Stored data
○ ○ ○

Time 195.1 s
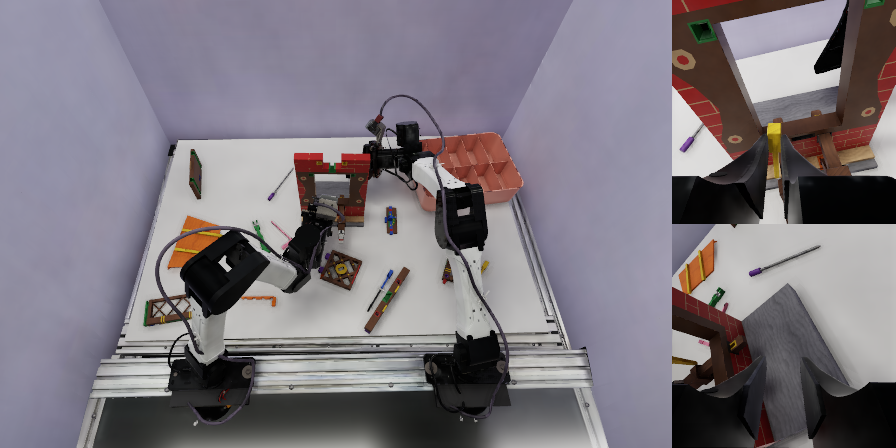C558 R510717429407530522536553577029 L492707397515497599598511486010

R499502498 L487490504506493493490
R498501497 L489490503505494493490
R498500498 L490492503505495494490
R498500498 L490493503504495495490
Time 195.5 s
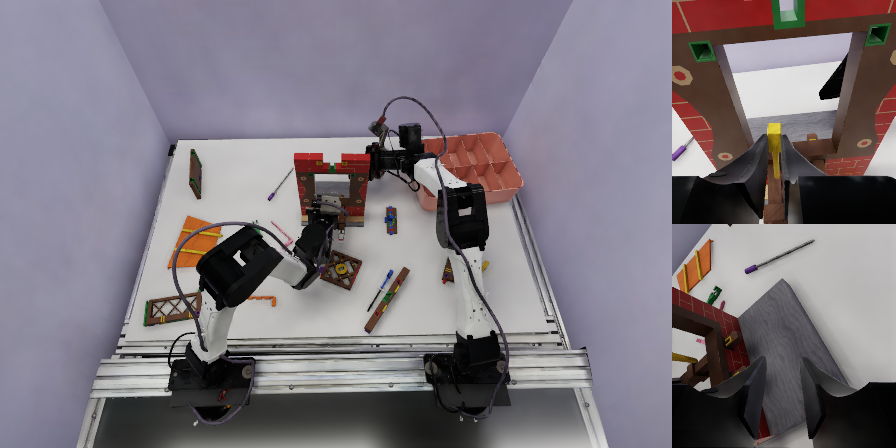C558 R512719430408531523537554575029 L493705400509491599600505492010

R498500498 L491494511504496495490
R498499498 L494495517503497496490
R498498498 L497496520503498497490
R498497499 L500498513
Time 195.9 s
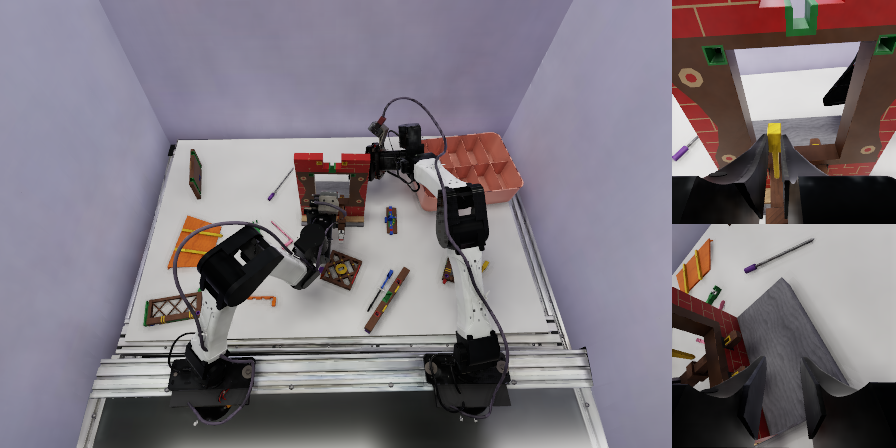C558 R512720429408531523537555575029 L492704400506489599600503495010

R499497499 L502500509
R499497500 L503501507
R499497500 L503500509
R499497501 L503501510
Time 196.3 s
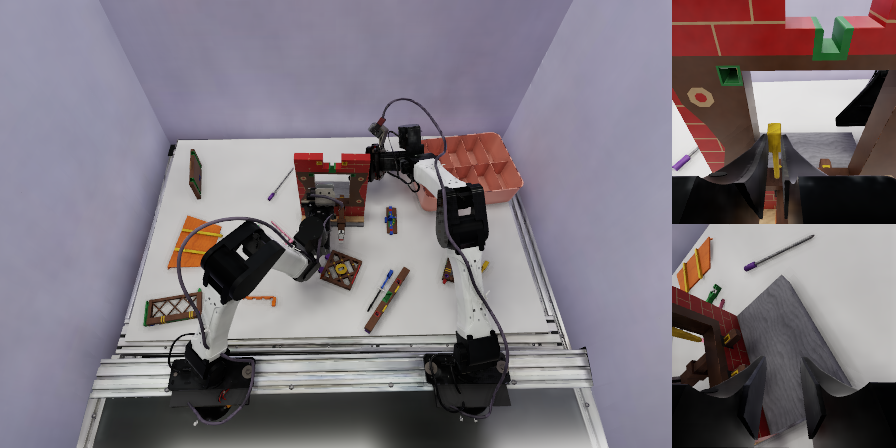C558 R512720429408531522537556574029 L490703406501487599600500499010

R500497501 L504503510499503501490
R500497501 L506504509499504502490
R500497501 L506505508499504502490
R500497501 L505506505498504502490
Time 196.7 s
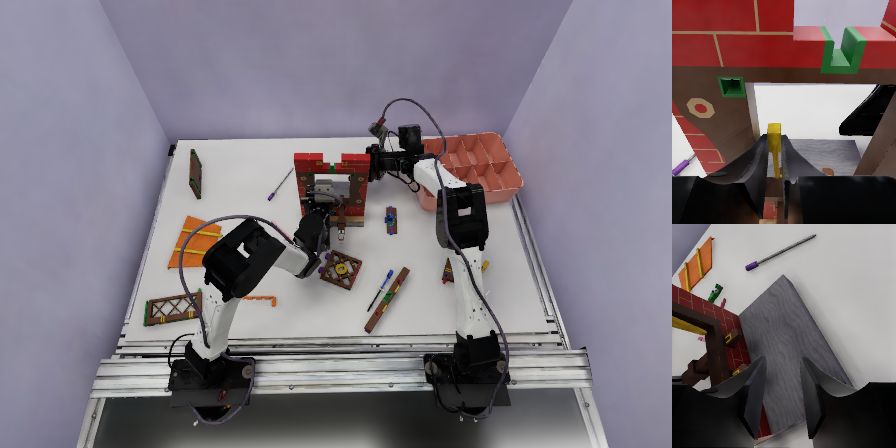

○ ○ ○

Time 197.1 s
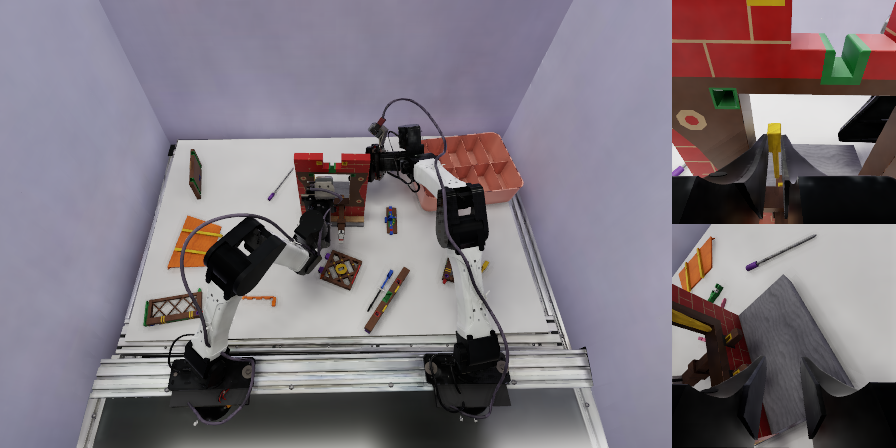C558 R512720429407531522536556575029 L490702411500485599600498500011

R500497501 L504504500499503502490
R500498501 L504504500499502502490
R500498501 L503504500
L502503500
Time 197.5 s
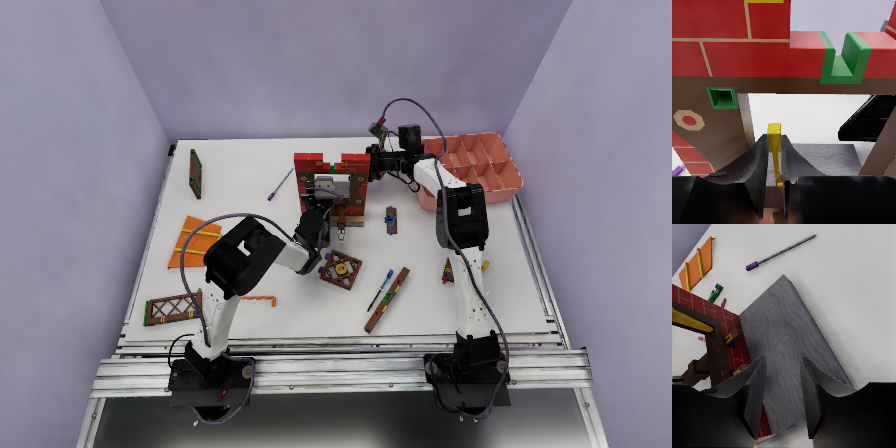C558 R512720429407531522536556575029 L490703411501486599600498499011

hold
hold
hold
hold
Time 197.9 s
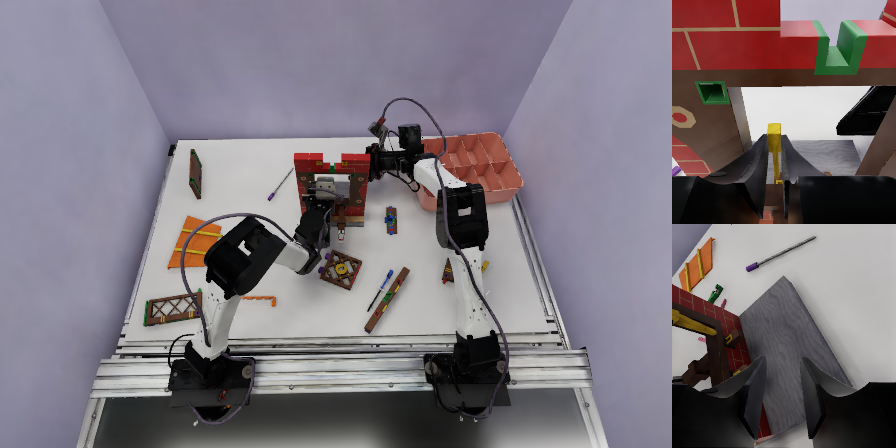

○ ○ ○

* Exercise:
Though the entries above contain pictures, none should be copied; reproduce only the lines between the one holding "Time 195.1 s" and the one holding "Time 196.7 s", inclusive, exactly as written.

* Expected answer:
Time 195.1 s
C558 R510717429407530522536553577029 L492707397515497599598511486010

R499502498 L487490504506493493490
R498501497 L489490503505494493490
R498500498 L490492503505495494490
R498500498 L490493503504495495490
Time 195.5 s
C558 R512719430408531523537554575029 L493705400509491599600505492010

R498500498 L491494511504496495490
R498499498 L494495517503497496490
R498498498 L497496520503498497490
R498497499 L500498513
Time 195.9 s
C558 R512720429408531523537555575029 L492704400506489599600503495010

R499497499 L502500509
R499497500 L503501507
R499497500 L503500509
R499497501 L503501510
Time 196.3 s
C558 R512720429408531522537556574029 L490703406501487599600500499010

R500497501 L504503510499503501490
R500497501 L506504509499504502490
R500497501 L506505508499504502490
R500497501 L505506505498504502490
Time 196.7 s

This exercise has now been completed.